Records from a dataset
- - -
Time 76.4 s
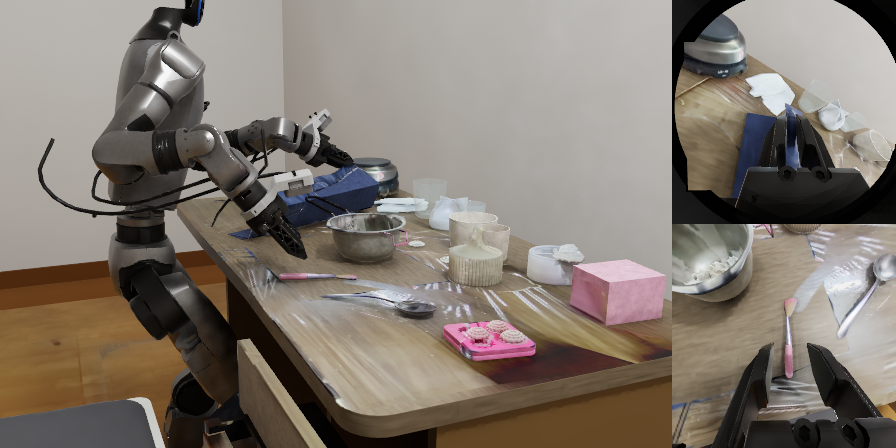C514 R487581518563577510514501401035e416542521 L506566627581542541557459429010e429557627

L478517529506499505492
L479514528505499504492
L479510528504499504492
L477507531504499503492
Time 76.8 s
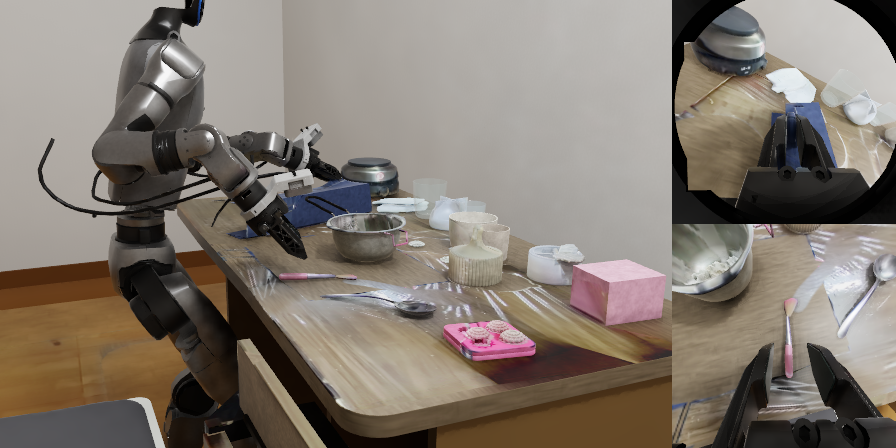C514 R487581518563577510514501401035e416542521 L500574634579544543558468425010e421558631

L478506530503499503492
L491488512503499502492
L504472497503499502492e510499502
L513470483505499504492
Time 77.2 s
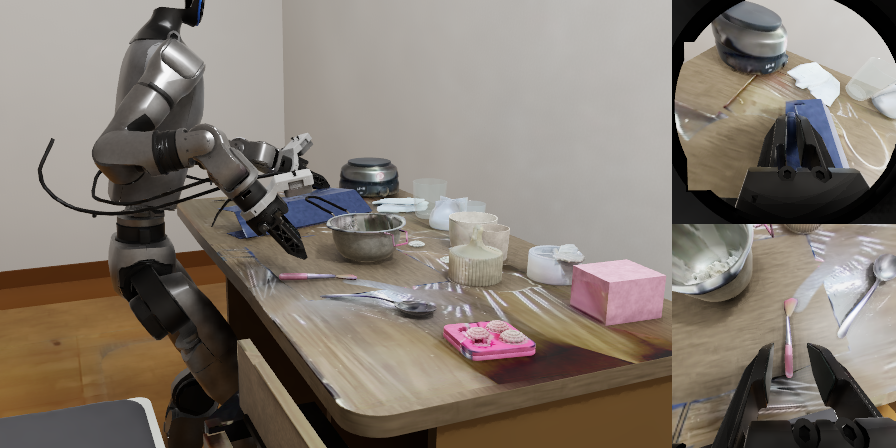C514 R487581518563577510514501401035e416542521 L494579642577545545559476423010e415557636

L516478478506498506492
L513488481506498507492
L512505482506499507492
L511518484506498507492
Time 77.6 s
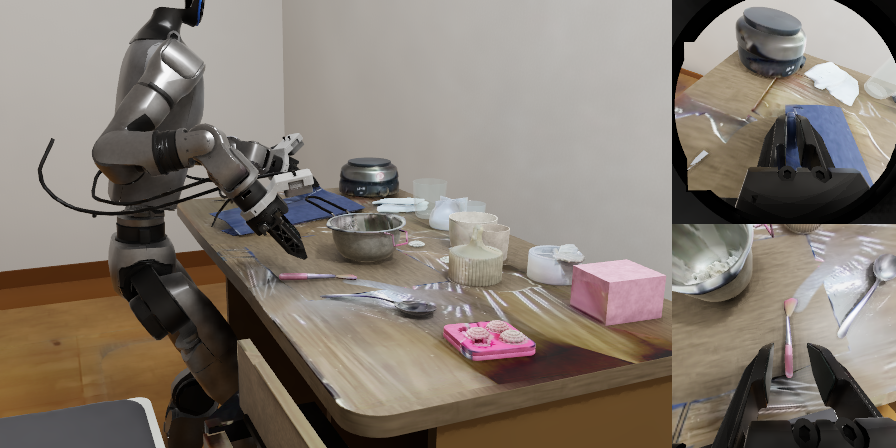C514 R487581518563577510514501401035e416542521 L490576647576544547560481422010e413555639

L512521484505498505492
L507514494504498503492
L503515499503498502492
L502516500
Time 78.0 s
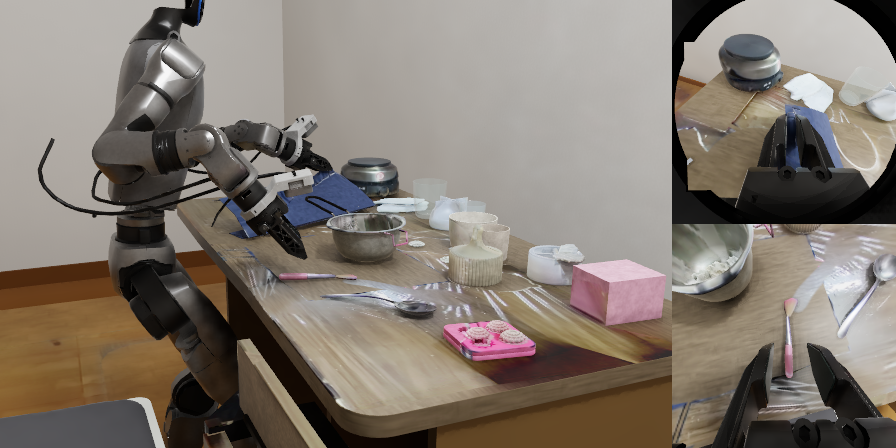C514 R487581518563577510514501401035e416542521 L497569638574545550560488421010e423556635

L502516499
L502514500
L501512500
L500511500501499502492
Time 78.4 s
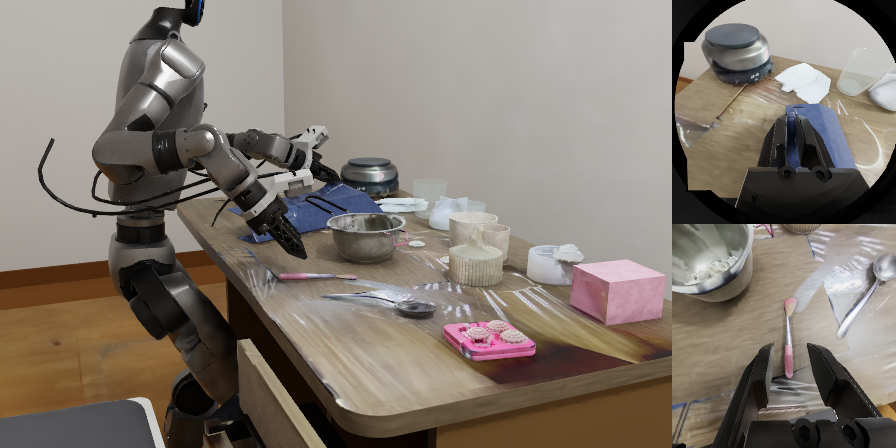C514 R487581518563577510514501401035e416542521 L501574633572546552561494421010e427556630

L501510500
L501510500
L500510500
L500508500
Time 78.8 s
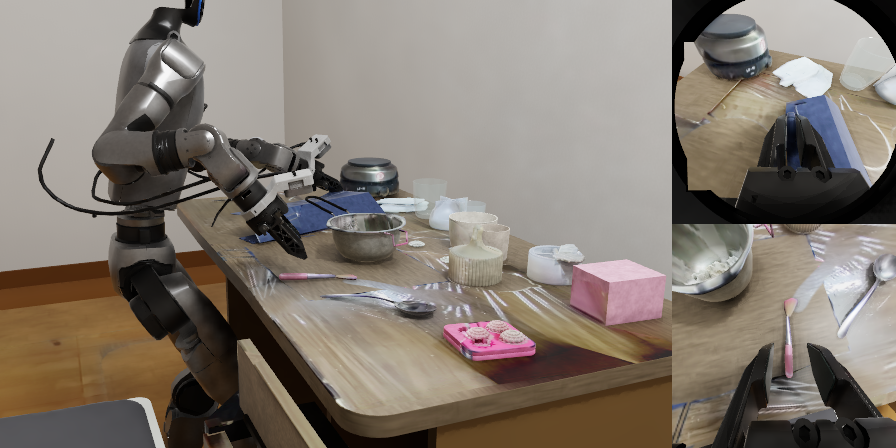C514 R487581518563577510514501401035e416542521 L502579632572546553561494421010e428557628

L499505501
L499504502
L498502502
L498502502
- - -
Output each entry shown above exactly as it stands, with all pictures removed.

Time 76.4 s
C514 R487581518563577510514501401035e416542521 L506566627581542541557459429010e429557627

L478517529506499505492
L479514528505499504492
L479510528504499504492
L477507531504499503492
Time 76.8 s
C514 R487581518563577510514501401035e416542521 L500574634579544543558468425010e421558631

L478506530503499503492
L491488512503499502492
L504472497503499502492e510499502
L513470483505499504492
Time 77.2 s
C514 R487581518563577510514501401035e416542521 L494579642577545545559476423010e415557636

L516478478506498506492
L513488481506498507492
L512505482506499507492
L511518484506498507492
Time 77.6 s
C514 R487581518563577510514501401035e416542521 L490576647576544547560481422010e413555639

L512521484505498505492
L507514494504498503492
L503515499503498502492
L502516500
Time 78.0 s
C514 R487581518563577510514501401035e416542521 L497569638574545550560488421010e423556635

L502516499
L502514500
L501512500
L500511500501499502492
Time 78.4 s
C514 R487581518563577510514501401035e416542521 L501574633572546552561494421010e427556630

L501510500
L501510500
L500510500
L500508500
Time 78.8 s
C514 R487581518563577510514501401035e416542521 L502579632572546553561494421010e428557628

L499505501
L499504502
L498502502
L498502502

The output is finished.